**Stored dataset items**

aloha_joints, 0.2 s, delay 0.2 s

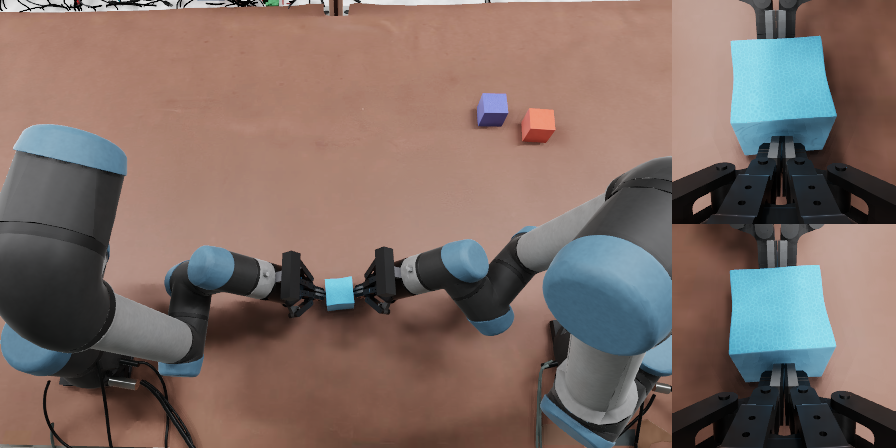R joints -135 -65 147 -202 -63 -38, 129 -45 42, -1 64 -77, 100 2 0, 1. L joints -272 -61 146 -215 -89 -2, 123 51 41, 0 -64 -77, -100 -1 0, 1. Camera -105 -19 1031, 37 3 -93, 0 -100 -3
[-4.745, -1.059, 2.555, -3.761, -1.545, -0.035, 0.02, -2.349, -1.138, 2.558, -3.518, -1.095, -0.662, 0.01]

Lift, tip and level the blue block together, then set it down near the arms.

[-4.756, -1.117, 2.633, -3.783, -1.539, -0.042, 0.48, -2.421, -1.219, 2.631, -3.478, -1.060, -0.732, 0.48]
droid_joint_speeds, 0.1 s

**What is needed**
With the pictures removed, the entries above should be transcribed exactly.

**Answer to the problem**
aloha_joints, 0.2 s, delay 0.2 s

R joints -135 -65 147 -202 -63 -38, 129 -45 42, -1 64 -77, 100 2 0, 1. L joints -272 -61 146 -215 -89 -2, 123 51 41, 0 -64 -77, -100 -1 0, 1. Camera -105 -19 1031, 37 3 -93, 0 -100 -3
[-4.745, -1.059, 2.555, -3.761, -1.545, -0.035, 0.02, -2.349, -1.138, 2.558, -3.518, -1.095, -0.662, 0.01]

Lift, tip and level the blue block together, then set it down near the arms.

[-4.756, -1.117, 2.633, -3.783, -1.539, -0.042, 0.48, -2.421, -1.219, 2.631, -3.478, -1.060, -0.732, 0.48]
droid_joint_speeds, 0.1 s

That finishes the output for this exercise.